Tabagism

Published on Addictions, Breathing system.

All forms of dependence represent an escape. It is an escape that started as a quest. What actually happens is that the person literally projects the objective of his search on something he found along the way, and decides his quest was over. He is pleased with what he has found. He remains trapped in fear and convenience. Anything can cause addiction: alcohol, drugs, sex, tobacco, gambling, food (bulimia, anorexia), but also, and even to a larger extent, money, power, rules, fame, influence, knowledge, entertainment, isolation, asceticism, cult, tradition, ancestral beliefs, religion…

The addicted person is the one who stops halfway through his quest. For this reason, he feels empty. And because he feels empty, he needs to fill the void with external substances that confer him the illusion of being balanced.

Basically, we could say that in all humanity, we are all dependents. The difference between the sick dependent and the healthy dependent rests in the quality of self-observation, that is, in the awareness of oneself, of one’s feelings and path. Dependence is a type of attachment. The non-addict, non-sick consumer is the one who is aware of his attachments.

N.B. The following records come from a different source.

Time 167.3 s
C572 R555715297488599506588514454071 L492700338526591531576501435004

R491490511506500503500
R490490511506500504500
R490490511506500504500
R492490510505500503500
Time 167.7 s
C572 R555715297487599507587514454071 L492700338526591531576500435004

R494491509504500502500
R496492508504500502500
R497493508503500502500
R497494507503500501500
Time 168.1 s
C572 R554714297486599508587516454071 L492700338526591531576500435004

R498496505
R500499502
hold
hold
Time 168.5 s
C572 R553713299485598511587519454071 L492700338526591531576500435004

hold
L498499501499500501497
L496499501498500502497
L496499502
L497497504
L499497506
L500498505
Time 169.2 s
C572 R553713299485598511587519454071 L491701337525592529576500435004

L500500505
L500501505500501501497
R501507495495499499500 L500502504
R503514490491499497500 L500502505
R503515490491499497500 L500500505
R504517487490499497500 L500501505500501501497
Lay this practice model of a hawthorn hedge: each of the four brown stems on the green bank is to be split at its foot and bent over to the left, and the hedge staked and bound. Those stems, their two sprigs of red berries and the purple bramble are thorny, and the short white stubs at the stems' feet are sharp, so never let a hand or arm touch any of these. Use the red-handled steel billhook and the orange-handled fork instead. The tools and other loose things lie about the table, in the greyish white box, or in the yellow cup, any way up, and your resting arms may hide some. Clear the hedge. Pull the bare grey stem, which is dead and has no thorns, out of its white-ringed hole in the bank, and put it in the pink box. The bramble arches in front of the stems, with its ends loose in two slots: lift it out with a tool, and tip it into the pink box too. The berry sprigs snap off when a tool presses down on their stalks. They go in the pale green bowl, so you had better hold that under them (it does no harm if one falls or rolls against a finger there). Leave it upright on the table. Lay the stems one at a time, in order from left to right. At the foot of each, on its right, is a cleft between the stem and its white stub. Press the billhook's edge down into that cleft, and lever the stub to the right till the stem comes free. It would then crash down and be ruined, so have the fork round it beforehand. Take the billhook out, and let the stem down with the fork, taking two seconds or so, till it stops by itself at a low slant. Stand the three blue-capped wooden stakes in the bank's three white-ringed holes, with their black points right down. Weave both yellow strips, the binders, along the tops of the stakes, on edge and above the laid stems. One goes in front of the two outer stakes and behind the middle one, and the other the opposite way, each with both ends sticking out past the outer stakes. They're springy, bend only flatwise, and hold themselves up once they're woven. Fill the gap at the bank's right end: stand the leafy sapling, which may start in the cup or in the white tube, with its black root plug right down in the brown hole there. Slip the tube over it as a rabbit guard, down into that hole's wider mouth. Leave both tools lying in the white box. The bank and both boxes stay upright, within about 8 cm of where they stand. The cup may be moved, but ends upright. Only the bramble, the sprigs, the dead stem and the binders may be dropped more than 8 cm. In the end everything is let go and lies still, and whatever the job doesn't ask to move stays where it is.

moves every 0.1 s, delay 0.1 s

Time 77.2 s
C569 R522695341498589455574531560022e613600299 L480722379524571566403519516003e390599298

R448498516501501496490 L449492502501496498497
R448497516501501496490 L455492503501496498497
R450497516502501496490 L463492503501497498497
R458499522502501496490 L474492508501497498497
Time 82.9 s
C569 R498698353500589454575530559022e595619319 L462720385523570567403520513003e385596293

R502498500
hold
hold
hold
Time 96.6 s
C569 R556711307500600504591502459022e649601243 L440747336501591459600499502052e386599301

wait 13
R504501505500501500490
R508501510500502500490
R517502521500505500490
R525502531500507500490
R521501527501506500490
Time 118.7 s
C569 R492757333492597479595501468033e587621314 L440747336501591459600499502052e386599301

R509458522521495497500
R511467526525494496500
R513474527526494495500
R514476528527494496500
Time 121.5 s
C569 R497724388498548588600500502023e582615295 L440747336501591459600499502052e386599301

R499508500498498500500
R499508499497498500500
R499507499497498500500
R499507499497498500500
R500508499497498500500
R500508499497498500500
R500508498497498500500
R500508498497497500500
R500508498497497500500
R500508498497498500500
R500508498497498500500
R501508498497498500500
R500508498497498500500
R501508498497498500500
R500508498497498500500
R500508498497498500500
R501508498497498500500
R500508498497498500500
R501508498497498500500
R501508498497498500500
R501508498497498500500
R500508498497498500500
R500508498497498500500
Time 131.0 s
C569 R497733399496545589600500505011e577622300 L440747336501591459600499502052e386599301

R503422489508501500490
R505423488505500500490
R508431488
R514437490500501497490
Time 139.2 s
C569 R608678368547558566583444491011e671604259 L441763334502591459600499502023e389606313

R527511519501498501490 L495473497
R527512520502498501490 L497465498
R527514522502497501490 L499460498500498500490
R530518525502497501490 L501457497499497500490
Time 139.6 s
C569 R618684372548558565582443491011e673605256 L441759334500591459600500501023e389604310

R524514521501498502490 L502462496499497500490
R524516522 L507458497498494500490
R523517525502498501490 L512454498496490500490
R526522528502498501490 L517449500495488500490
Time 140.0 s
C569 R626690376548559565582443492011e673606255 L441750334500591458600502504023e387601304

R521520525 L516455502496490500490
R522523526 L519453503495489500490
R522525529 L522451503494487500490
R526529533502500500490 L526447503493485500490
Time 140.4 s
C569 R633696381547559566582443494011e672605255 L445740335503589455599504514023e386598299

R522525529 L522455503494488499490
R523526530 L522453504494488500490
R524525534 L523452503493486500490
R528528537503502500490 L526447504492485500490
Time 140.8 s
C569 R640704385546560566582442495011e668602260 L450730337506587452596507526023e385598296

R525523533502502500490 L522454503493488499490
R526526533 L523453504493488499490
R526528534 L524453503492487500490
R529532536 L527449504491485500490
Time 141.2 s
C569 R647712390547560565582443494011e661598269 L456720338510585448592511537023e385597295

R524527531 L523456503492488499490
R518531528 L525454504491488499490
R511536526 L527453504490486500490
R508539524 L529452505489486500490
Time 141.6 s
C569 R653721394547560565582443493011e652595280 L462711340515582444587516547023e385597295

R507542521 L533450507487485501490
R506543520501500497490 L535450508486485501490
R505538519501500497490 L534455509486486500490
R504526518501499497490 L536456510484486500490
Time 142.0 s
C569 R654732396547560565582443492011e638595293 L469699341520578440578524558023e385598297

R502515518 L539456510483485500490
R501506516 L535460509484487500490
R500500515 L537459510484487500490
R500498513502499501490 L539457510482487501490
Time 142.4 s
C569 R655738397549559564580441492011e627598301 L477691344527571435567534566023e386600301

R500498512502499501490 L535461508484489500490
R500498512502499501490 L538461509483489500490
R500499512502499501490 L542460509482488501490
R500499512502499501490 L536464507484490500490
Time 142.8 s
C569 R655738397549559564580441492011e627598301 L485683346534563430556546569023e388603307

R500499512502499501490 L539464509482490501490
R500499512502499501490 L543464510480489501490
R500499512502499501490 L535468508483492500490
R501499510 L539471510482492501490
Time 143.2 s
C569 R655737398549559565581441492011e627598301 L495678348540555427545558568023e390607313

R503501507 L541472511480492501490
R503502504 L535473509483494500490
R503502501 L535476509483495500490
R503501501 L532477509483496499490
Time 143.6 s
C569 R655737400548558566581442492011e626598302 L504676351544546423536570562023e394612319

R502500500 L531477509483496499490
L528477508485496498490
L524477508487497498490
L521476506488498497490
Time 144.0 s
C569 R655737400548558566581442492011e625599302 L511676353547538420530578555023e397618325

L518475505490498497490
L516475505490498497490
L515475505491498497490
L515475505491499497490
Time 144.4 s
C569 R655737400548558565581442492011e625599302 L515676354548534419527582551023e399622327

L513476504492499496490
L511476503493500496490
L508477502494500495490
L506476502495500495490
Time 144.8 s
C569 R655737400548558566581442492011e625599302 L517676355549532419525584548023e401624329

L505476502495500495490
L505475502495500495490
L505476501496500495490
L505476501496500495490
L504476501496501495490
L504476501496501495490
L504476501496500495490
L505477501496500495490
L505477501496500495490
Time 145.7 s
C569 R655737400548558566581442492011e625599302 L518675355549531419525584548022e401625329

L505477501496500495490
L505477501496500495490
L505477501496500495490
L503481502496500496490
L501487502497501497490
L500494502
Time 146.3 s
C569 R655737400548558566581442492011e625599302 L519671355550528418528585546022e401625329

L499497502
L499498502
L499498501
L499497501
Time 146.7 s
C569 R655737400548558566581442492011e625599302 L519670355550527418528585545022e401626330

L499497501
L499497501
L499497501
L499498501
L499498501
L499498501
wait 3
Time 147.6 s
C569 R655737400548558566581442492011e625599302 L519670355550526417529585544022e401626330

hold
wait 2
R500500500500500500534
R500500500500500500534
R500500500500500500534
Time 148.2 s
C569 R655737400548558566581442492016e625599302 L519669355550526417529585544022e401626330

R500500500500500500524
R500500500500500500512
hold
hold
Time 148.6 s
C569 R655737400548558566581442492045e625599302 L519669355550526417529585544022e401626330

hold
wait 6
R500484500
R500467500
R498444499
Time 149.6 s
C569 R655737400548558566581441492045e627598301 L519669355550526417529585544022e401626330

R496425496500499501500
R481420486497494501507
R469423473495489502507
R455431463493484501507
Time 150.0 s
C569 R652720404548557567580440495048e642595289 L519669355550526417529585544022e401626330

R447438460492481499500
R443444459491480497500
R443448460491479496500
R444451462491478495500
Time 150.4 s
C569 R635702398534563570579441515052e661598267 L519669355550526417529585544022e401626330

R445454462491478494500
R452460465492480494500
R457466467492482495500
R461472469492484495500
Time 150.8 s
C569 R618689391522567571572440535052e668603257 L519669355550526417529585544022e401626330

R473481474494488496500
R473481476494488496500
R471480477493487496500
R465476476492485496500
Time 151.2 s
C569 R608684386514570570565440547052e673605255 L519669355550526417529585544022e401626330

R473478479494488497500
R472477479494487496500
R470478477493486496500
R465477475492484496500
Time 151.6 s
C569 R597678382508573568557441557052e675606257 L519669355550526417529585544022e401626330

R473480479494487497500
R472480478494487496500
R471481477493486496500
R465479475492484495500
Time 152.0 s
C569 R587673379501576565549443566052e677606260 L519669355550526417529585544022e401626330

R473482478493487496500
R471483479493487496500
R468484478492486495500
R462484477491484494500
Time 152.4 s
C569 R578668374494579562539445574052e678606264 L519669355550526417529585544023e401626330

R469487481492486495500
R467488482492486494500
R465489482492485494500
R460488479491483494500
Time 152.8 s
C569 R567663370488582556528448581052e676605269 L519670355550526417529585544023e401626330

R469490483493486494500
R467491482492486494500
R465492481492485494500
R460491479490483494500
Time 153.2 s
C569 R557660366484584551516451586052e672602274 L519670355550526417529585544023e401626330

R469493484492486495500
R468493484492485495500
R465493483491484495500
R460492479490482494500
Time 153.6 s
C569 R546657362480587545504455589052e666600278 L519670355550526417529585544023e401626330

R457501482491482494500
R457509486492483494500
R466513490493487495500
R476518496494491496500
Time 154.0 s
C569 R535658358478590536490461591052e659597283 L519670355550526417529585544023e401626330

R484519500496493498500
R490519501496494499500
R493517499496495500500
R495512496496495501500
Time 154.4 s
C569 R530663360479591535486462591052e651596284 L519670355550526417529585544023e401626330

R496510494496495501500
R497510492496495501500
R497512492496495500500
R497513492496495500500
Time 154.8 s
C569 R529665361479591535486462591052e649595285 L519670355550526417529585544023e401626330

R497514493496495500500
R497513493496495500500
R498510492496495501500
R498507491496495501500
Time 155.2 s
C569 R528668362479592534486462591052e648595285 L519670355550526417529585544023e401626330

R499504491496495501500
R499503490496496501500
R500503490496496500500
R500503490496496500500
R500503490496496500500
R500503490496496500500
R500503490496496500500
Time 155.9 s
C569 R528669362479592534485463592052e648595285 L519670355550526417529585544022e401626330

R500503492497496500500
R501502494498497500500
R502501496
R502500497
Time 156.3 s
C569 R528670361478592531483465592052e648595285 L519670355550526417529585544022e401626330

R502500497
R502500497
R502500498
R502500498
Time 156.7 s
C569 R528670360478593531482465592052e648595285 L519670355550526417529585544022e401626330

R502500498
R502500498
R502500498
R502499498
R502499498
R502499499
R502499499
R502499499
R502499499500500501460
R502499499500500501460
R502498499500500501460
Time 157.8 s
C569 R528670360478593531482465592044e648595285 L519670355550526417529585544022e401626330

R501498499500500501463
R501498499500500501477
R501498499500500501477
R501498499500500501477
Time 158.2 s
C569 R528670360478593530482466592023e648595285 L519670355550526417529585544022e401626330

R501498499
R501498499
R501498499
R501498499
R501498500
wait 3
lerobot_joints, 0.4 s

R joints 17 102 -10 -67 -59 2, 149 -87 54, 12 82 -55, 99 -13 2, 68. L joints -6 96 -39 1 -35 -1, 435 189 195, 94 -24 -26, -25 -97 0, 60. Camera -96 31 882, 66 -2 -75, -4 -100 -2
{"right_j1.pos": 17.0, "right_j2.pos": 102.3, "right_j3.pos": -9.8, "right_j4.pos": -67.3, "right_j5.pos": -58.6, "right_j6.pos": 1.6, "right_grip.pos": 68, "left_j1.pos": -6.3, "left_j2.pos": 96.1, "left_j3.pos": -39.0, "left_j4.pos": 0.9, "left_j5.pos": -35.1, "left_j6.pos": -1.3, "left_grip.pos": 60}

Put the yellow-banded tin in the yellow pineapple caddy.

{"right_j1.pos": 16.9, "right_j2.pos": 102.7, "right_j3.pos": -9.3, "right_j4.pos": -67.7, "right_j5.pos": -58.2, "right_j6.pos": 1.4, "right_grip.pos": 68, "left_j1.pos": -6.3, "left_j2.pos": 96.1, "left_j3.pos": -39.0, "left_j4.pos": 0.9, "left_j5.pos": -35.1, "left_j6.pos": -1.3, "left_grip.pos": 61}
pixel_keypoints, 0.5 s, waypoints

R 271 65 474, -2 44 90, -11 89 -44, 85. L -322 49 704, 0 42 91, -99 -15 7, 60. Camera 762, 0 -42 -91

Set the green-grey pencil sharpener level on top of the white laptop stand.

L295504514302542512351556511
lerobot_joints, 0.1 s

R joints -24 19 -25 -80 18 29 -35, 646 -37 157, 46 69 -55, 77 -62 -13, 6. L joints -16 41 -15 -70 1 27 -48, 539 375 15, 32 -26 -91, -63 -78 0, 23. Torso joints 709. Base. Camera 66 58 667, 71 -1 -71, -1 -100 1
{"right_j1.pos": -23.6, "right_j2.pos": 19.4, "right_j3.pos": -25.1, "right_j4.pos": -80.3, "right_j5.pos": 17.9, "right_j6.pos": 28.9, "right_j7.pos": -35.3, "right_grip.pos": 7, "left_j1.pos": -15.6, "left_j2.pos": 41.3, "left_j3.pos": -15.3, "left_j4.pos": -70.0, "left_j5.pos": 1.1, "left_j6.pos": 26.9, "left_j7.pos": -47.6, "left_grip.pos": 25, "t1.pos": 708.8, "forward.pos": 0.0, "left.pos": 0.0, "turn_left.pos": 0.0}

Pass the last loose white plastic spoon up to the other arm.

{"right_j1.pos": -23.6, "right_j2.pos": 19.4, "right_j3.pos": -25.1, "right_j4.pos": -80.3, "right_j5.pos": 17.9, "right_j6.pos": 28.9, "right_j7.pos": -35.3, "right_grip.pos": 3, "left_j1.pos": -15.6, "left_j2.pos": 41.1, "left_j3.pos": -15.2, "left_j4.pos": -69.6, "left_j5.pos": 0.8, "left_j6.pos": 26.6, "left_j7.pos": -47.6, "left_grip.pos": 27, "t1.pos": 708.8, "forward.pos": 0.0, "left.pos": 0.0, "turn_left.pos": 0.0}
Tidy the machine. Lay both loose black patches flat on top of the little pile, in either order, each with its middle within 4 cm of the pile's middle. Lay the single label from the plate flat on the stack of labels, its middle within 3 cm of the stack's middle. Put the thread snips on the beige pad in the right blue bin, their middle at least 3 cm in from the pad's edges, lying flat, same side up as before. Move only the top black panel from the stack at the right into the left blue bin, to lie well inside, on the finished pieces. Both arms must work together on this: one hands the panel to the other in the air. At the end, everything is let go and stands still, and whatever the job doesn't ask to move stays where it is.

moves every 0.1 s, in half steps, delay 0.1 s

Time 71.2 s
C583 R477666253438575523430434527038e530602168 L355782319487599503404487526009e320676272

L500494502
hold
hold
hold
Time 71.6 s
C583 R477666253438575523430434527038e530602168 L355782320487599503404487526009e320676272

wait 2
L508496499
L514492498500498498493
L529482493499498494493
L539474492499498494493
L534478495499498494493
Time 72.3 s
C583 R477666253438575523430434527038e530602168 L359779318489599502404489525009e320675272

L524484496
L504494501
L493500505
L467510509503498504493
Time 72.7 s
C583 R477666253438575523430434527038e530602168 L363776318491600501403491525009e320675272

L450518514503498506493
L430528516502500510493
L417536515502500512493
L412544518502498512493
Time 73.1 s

Tobacco stimulates the lungs and the bronchi, which are organs of contact and communication with others. The smoker who holds the smoke in is stimulating his bronchi. It is a masculine attitude and a form of marking the territory. Bronchi are, in fact, linked to territorial conflicts, which are male conflicts. This need for territorial marking is typical of the person who cannot express himself as he should, at home or at school or work. Ninety five per cent of people start to smoke during adolescence, which is when youngsters are dizzy over their hormonal and human development and fail to communicate well with parents and teachers. Then he hides behind tobacco. He is trying to stimulate communication and mark his territory through tobacco. It is a movement whose causes he is unaware of. Besides, exhaling smoke keeps people away. This is another way young people use to mark territory that they believe to be threatened. A woman who smokes is marking her own territory. Women smokers are more aggressive, more yang, more masculine.

Tobacco also stimulates communication, through the lungs. And alcohol, coffee and tea, that are diuretic, stimulate kidneys, organs that are also linked to communication. For this reason, at gatherings with friends, people drink and smoke, as a means to create contact and to stimulate the organs of contact, the lungs and kidneys. In these meetings, smokers communicate very well amongst themselves.

However, smoking and drinking do not resolve the causes. They merely resolve symptoms and effects, not causes.